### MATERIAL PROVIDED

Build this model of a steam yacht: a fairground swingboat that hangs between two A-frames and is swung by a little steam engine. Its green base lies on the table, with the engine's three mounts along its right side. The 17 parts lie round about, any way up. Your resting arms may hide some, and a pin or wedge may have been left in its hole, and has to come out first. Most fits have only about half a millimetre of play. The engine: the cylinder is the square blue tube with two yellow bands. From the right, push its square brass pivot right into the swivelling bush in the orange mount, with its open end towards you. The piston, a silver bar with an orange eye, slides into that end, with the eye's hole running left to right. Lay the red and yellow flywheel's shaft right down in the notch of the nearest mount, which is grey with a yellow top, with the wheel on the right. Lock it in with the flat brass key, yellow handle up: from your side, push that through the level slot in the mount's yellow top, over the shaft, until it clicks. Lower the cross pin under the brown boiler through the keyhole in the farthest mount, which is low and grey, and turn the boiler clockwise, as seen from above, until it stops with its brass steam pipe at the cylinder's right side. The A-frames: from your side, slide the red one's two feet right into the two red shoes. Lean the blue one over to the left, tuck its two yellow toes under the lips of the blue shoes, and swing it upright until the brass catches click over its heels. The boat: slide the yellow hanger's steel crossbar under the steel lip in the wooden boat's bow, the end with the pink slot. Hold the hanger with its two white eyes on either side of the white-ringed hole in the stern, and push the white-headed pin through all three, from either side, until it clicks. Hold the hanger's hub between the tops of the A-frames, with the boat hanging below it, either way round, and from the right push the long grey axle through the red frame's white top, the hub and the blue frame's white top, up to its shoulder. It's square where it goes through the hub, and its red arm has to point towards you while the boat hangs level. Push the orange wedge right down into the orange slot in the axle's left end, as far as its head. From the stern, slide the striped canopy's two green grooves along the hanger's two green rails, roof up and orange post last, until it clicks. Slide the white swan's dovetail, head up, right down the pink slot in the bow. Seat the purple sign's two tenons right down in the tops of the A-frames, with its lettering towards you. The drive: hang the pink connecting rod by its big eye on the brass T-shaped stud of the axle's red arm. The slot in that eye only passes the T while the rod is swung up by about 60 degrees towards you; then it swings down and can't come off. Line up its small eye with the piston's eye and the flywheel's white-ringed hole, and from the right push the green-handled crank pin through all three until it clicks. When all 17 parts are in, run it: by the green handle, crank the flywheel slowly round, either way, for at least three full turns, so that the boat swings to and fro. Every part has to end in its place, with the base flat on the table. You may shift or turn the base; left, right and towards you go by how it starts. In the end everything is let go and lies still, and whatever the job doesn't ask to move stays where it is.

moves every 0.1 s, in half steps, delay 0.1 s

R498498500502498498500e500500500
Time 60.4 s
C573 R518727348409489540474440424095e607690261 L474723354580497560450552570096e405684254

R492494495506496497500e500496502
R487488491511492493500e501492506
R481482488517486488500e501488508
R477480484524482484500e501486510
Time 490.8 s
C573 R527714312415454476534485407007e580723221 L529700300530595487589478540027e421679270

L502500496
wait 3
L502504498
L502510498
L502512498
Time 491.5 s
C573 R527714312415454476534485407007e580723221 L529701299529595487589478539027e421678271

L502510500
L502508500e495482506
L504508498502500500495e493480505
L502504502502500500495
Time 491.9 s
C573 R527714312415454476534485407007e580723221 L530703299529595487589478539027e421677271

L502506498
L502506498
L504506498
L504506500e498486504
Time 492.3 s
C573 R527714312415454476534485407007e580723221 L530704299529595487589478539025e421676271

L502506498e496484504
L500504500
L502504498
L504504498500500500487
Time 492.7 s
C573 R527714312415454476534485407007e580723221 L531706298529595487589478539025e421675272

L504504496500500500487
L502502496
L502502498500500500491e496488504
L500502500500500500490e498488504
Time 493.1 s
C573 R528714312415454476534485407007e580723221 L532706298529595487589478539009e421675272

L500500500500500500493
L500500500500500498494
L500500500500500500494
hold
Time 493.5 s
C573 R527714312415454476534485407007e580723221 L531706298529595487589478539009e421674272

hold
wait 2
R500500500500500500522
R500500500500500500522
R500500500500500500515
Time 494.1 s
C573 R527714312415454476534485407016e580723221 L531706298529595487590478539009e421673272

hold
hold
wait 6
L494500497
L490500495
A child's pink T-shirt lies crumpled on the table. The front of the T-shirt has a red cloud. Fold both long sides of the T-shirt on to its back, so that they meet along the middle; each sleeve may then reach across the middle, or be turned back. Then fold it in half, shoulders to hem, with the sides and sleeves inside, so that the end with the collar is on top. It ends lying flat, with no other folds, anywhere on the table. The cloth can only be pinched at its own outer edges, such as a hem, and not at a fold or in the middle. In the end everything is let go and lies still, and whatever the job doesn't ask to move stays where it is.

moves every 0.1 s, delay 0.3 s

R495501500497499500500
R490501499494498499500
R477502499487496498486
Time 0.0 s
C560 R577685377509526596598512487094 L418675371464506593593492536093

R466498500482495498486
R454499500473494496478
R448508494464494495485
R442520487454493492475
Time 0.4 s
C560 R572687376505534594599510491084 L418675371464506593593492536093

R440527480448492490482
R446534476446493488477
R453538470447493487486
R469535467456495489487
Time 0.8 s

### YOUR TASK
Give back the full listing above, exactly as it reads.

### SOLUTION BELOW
Build this model of a steam yacht: a fairground swingboat that hangs between two A-frames and is swung by a little steam engine. Its green base lies on the table, with the engine's three mounts along its right side. The 17 parts lie round about, any way up. Your resting arms may hide some, and a pin or wedge may have been left in its hole, and has to come out first. Most fits have only about half a millimetre of play. The engine: the cylinder is the square blue tube with two yellow bands. From the right, push its square brass pivot right into the swivelling bush in the orange mount, with its open end towards you. The piston, a silver bar with an orange eye, slides into that end, with the eye's hole running left to right. Lay the red and yellow flywheel's shaft right down in the notch of the nearest mount, which is grey with a yellow top, with the wheel on the right. Lock it in with the flat brass key, yellow handle up: from your side, push that through the level slot in the mount's yellow top, over the shaft, until it clicks. Lower the cross pin under the brown boiler through the keyhole in the farthest mount, which is low and grey, and turn the boiler clockwise, as seen from above, until it stops with its brass steam pipe at the cylinder's right side. The A-frames: from your side, slide the red one's two feet right into the two red shoes. Lean the blue one over to the left, tuck its two yellow toes under the lips of the blue shoes, and swing it upright until the brass catches click over its heels. The boat: slide the yellow hanger's steel crossbar under the steel lip in the wooden boat's bow, the end with the pink slot. Hold the hanger with its two white eyes on either side of the white-ringed hole in the stern, and push the white-headed pin through all three, from either side, until it clicks. Hold the hanger's hub between the tops of the A-frames, with the boat hanging below it, either way round, and from the right push the long grey axle through the red frame's white top, the hub and the blue frame's white top, up to its shoulder. It's square where it goes through the hub, and its red arm has to point towards you while the boat hangs level. Push the orange wedge right down into the orange slot in the axle's left end, as far as its head. From the stern, slide the striped canopy's two green grooves along the hanger's two green rails, roof up and orange post last, until it clicks. Slide the white swan's dovetail, head up, right down the pink slot in the bow. Seat the purple sign's two tenons right down in the tops of the A-frames, with its lettering towards you. The drive: hang the pink connecting rod by its big eye on the brass T-shaped stud of the axle's red arm. The slot in that eye only passes the T while the rod is swung up by about 60 degrees towards you; then it swings down and can't come off. Line up its small eye with the piston's eye and the flywheel's white-ringed hole, and from the right push the green-handled crank pin through all three until it clicks. When all 17 parts are in, run it: by the green handle, crank the flywheel slowly round, either way, for at least three full turns, so that the boat swings to and fro. Every part has to end in its place, with the base flat on the table. You may shift or turn the base; left, right and towards you go by how it starts. In the end everything is let go and lies still, and whatever the job doesn't ask to move stays where it is.

moves every 0.1 s, in half steps, delay 0.1 s

R498498500502498498500e500500500
Time 60.4 s
C573 R518727348409489540474440424095e607690261 L474723354580497560450552570096e405684254

R492494495506496497500e500496502
R487488491511492493500e501492506
R481482488517486488500e501488508
R477480484524482484500e501486510
Time 490.8 s
C573 R527714312415454476534485407007e580723221 L529700300530595487589478540027e421679270

L502500496
wait 3
L502504498
L502510498
L502512498
Time 491.5 s
C573 R527714312415454476534485407007e580723221 L529701299529595487589478539027e421678271

L502510500
L502508500e495482506
L504508498502500500495e493480505
L502504502502500500495
Time 491.9 s
C573 R527714312415454476534485407007e580723221 L530703299529595487589478539027e421677271

L502506498
L502506498
L504506498
L504506500e498486504
Time 492.3 s
C573 R527714312415454476534485407007e580723221 L530704299529595487589478539025e421676271

L502506498e496484504
L500504500
L502504498
L504504498500500500487
Time 492.7 s
C573 R527714312415454476534485407007e580723221 L531706298529595487589478539025e421675272

L504504496500500500487
L502502496
L502502498500500500491e496488504
L500502500500500500490e498488504
Time 493.1 s
C573 R528714312415454476534485407007e580723221 L532706298529595487589478539009e421675272

L500500500500500500493
L500500500500500498494
L500500500500500500494
hold
Time 493.5 s
C573 R527714312415454476534485407007e580723221 L531706298529595487589478539009e421674272

hold
wait 2
R500500500500500500522
R500500500500500500522
R500500500500500500515
Time 494.1 s
C573 R527714312415454476534485407016e580723221 L531706298529595487590478539009e421673272

hold
hold
wait 6
L494500497
L490500495
A child's pink T-shirt lies crumpled on the table. The front of the T-shirt has a red cloud. Fold both long sides of the T-shirt on to its back, so that they meet along the middle; each sleeve may then reach across the middle, or be turned back. Then fold it in half, shoulders to hem, with the sides and sleeves inside, so that the end with the collar is on top. It ends lying flat, with no other folds, anywhere on the table. The cloth can only be pinched at its own outer edges, such as a hem, and not at a fold or in the middle. In the end everything is let go and lies still, and whatever the job doesn't ask to move stays where it is.

moves every 0.1 s, delay 0.3 s

R495501500497499500500
R490501499494498499500
R477502499487496498486
Time 0.0 s
C560 R577685377509526596598512487094 L418675371464506593593492536093

R466498500482495498486
R454499500473494496478
R448508494464494495485
R442520487454493492475
Time 0.4 s
C560 R572687376505534594599510491084 L418675371464506593593492536093

R440527480448492490482
R446534476446493488477
R453538470447493487486
R469535467456495489487
Time 0.8 s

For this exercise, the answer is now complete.